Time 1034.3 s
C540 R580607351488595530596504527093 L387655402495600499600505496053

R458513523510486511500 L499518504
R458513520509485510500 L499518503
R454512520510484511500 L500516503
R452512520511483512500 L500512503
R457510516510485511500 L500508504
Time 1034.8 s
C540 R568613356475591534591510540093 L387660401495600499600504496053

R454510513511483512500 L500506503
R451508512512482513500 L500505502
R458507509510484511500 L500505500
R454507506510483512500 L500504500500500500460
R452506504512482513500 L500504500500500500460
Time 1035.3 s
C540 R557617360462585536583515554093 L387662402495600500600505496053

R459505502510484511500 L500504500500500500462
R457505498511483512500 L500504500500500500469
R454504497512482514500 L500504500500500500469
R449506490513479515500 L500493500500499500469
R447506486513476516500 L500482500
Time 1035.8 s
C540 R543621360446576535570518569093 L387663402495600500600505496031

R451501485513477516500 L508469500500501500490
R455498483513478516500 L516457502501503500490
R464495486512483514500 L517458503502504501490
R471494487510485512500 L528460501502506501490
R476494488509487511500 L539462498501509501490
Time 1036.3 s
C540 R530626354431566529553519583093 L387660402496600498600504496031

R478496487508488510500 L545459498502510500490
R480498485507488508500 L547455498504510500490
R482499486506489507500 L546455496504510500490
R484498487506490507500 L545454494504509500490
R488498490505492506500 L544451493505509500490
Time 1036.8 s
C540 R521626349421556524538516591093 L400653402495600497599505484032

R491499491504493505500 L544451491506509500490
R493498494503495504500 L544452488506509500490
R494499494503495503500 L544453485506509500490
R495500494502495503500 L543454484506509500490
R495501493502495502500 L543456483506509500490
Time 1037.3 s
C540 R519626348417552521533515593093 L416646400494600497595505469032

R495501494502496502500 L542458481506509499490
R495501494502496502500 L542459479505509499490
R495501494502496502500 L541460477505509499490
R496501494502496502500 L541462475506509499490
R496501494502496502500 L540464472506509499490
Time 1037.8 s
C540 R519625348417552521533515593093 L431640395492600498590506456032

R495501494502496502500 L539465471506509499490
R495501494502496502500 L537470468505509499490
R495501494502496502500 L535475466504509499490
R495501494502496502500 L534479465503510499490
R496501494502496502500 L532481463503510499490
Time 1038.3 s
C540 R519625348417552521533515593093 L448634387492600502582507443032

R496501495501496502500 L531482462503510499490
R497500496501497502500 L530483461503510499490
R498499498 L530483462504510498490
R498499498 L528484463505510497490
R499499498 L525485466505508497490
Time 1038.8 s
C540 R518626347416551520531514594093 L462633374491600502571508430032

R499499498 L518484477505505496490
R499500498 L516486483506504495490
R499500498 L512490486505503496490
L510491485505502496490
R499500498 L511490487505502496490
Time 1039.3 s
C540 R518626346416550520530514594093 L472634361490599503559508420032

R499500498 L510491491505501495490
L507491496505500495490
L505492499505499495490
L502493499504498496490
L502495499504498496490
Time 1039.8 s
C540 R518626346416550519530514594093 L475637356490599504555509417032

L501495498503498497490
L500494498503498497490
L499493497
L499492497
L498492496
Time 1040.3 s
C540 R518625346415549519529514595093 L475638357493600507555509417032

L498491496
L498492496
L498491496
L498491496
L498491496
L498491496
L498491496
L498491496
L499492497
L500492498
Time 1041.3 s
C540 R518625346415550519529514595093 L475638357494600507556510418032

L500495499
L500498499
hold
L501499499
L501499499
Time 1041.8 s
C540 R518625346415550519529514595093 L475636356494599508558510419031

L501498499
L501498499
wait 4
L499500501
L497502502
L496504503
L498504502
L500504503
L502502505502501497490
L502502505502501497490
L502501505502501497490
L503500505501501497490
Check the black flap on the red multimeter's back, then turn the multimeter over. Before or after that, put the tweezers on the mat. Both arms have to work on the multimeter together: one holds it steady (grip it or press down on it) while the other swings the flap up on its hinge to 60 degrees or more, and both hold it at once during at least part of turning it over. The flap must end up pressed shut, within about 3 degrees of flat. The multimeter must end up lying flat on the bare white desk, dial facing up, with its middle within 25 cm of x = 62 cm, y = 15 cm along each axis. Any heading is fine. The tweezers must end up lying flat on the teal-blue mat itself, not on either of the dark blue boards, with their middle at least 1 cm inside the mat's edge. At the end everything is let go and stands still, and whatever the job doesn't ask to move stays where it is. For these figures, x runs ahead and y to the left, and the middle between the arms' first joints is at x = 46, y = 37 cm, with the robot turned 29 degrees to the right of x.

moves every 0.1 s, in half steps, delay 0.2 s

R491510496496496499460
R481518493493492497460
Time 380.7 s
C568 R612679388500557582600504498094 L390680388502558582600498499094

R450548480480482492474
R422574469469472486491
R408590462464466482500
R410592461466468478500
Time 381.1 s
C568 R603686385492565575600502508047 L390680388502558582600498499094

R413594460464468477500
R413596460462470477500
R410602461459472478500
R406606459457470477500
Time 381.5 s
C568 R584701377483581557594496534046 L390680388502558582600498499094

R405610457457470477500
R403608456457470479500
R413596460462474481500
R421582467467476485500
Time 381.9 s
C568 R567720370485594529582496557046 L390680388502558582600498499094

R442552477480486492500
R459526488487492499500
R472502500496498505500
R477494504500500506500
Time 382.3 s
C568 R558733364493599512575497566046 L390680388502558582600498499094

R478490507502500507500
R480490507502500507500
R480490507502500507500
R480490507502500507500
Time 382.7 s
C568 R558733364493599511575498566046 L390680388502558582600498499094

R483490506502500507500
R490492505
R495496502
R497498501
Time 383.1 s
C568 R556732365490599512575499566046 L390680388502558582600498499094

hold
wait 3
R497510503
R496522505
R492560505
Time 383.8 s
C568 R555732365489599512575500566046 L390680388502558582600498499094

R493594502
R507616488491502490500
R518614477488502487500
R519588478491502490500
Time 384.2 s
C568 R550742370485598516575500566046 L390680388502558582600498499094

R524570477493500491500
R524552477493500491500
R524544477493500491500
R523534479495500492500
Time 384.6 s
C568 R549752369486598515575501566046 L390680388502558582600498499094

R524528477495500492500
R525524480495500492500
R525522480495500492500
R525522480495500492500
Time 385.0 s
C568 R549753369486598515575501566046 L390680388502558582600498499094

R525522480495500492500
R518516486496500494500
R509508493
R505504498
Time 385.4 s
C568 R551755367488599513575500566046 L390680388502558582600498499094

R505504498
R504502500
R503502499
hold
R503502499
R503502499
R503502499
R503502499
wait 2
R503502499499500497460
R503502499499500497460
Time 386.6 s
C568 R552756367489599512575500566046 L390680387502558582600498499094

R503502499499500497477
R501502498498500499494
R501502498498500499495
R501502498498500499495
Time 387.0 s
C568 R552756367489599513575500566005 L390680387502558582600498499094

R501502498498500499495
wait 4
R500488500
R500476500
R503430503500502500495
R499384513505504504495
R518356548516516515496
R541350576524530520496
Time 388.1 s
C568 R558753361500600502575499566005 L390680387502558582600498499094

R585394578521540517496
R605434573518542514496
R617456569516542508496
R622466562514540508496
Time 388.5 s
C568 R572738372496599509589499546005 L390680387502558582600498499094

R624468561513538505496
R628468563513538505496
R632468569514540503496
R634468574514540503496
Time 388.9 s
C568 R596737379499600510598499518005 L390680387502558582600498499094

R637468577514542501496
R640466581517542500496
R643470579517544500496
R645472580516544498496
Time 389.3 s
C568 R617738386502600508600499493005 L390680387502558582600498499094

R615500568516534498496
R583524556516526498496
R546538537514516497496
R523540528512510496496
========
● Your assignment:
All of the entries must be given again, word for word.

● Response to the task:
Time 1034.3 s
C540 R580607351488595530596504527093 L387655402495600499600505496053

R458513523510486511500 L499518504
R458513520509485510500 L499518503
R454512520510484511500 L500516503
R452512520511483512500 L500512503
R457510516510485511500 L500508504
Time 1034.8 s
C540 R568613356475591534591510540093 L387660401495600499600504496053

R454510513511483512500 L500506503
R451508512512482513500 L500505502
R458507509510484511500 L500505500
R454507506510483512500 L500504500500500500460
R452506504512482513500 L500504500500500500460
Time 1035.3 s
C540 R557617360462585536583515554093 L387662402495600500600505496053

R459505502510484511500 L500504500500500500462
R457505498511483512500 L500504500500500500469
R454504497512482514500 L500504500500500500469
R449506490513479515500 L500493500500499500469
R447506486513476516500 L500482500
Time 1035.8 s
C540 R543621360446576535570518569093 L387663402495600500600505496031

R451501485513477516500 L508469500500501500490
R455498483513478516500 L516457502501503500490
R464495486512483514500 L517458503502504501490
R471494487510485512500 L528460501502506501490
R476494488509487511500 L539462498501509501490
Time 1036.3 s
C540 R530626354431566529553519583093 L387660402496600498600504496031

R478496487508488510500 L545459498502510500490
R480498485507488508500 L547455498504510500490
R482499486506489507500 L546455496504510500490
R484498487506490507500 L545454494504509500490
R488498490505492506500 L544451493505509500490
Time 1036.8 s
C540 R521626349421556524538516591093 L400653402495600497599505484032

R491499491504493505500 L544451491506509500490
R493498494503495504500 L544452488506509500490
R494499494503495503500 L544453485506509500490
R495500494502495503500 L543454484506509500490
R495501493502495502500 L543456483506509500490
Time 1037.3 s
C540 R519626348417552521533515593093 L416646400494600497595505469032

R495501494502496502500 L542458481506509499490
R495501494502496502500 L542459479505509499490
R495501494502496502500 L541460477505509499490
R496501494502496502500 L541462475506509499490
R496501494502496502500 L540464472506509499490
Time 1037.8 s
C540 R519625348417552521533515593093 L431640395492600498590506456032

R495501494502496502500 L539465471506509499490
R495501494502496502500 L537470468505509499490
R495501494502496502500 L535475466504509499490
R495501494502496502500 L534479465503510499490
R496501494502496502500 L532481463503510499490
Time 1038.3 s
C540 R519625348417552521533515593093 L448634387492600502582507443032

R496501495501496502500 L531482462503510499490
R497500496501497502500 L530483461503510499490
R498499498 L530483462504510498490
R498499498 L528484463505510497490
R499499498 L525485466505508497490
Time 1038.8 s
C540 R518626347416551520531514594093 L462633374491600502571508430032

R499499498 L518484477505505496490
R499500498 L516486483506504495490
R499500498 L512490486505503496490
L510491485505502496490
R499500498 L511490487505502496490
Time 1039.3 s
C540 R518626346416550520530514594093 L472634361490599503559508420032

R499500498 L510491491505501495490
L507491496505500495490
L505492499505499495490
L502493499504498496490
L502495499504498496490
Time 1039.8 s
C540 R518626346416550519530514594093 L475637356490599504555509417032

L501495498503498497490
L500494498503498497490
L499493497
L499492497
L498492496
Time 1040.3 s
C540 R518625346415549519529514595093 L475638357493600507555509417032

L498491496
L498492496
L498491496
L498491496
L498491496
L498491496
L498491496
L498491496
L499492497
L500492498
Time 1041.3 s
C540 R518625346415550519529514595093 L475638357494600507556510418032

L500495499
L500498499
hold
L501499499
L501499499
Time 1041.8 s
C540 R518625346415550519529514595093 L475636356494599508558510419031

L501498499
L501498499
wait 4
L499500501
L497502502
L496504503
L498504502
L500504503
L502502505502501497490
L502502505502501497490
L502501505502501497490
L503500505501501497490
Check the black flap on the red multimeter's back, then turn the multimeter over. Before or after that, put the tweezers on the mat. Both arms have to work on the multimeter together: one holds it steady (grip it or press down on it) while the other swings the flap up on its hinge to 60 degrees or more, and both hold it at once during at least part of turning it over. The flap must end up pressed shut, within about 3 degrees of flat. The multimeter must end up lying flat on the bare white desk, dial facing up, with its middle within 25 cm of x = 62 cm, y = 15 cm along each axis. Any heading is fine. The tweezers must end up lying flat on the teal-blue mat itself, not on either of the dark blue boards, with their middle at least 1 cm inside the mat's edge. At the end everything is let go and stands still, and whatever the job doesn't ask to move stays where it is. For these figures, x runs ahead and y to the left, and the middle between the arms' first joints is at x = 46, y = 37 cm, with the robot turned 29 degrees to the right of x.

moves every 0.1 s, in half steps, delay 0.2 s

R491510496496496499460
R481518493493492497460
Time 380.7 s
C568 R612679388500557582600504498094 L390680388502558582600498499094

R450548480480482492474
R422574469469472486491
R408590462464466482500
R410592461466468478500
Time 381.1 s
C568 R603686385492565575600502508047 L390680388502558582600498499094

R413594460464468477500
R413596460462470477500
R410602461459472478500
R406606459457470477500
Time 381.5 s
C568 R584701377483581557594496534046 L390680388502558582600498499094

R405610457457470477500
R403608456457470479500
R413596460462474481500
R421582467467476485500
Time 381.9 s
C568 R567720370485594529582496557046 L390680388502558582600498499094

R442552477480486492500
R459526488487492499500
R472502500496498505500
R477494504500500506500
Time 382.3 s
C568 R558733364493599512575497566046 L390680388502558582600498499094

R478490507502500507500
R480490507502500507500
R480490507502500507500
R480490507502500507500
Time 382.7 s
C568 R558733364493599511575498566046 L390680388502558582600498499094

R483490506502500507500
R490492505
R495496502
R497498501
Time 383.1 s
C568 R556732365490599512575499566046 L390680388502558582600498499094

hold
wait 3
R497510503
R496522505
R492560505
Time 383.8 s
C568 R555732365489599512575500566046 L390680388502558582600498499094

R493594502
R507616488491502490500
R518614477488502487500
R519588478491502490500
Time 384.2 s
C568 R550742370485598516575500566046 L390680388502558582600498499094

R524570477493500491500
R524552477493500491500
R524544477493500491500
R523534479495500492500
Time 384.6 s
C568 R549752369486598515575501566046 L390680388502558582600498499094

R524528477495500492500
R525524480495500492500
R525522480495500492500
R525522480495500492500
Time 385.0 s
C568 R549753369486598515575501566046 L390680388502558582600498499094

R525522480495500492500
R518516486496500494500
R509508493
R505504498
Time 385.4 s
C568 R551755367488599513575500566046 L390680388502558582600498499094

R505504498
R504502500
R503502499
hold
R503502499
R503502499
R503502499
R503502499
wait 2
R503502499499500497460
R503502499499500497460
Time 386.6 s
C568 R552756367489599512575500566046 L390680387502558582600498499094

R503502499499500497477
R501502498498500499494
R501502498498500499495
R501502498498500499495
Time 387.0 s
C568 R552756367489599513575500566005 L390680387502558582600498499094

R501502498498500499495
wait 4
R500488500
R500476500
R503430503500502500495
R499384513505504504495
R518356548516516515496
R541350576524530520496
Time 388.1 s
C568 R558753361500600502575499566005 L390680387502558582600498499094

R585394578521540517496
R605434573518542514496
R617456569516542508496
R622466562514540508496
Time 388.5 s
C568 R572738372496599509589499546005 L390680387502558582600498499094

R624468561513538505496
R628468563513538505496
R632468569514540503496
R634468574514540503496
Time 388.9 s
C568 R596737379499600510598499518005 L390680387502558582600498499094

R637468577514542501496
R640466581517542500496
R643470579517544500496
R645472580516544498496
Time 389.3 s
C568 R617738386502600508600499493005 L390680387502558582600498499094

R615500568516534498496
R583524556516526498496
R546538537514516497496
R523540528512510496496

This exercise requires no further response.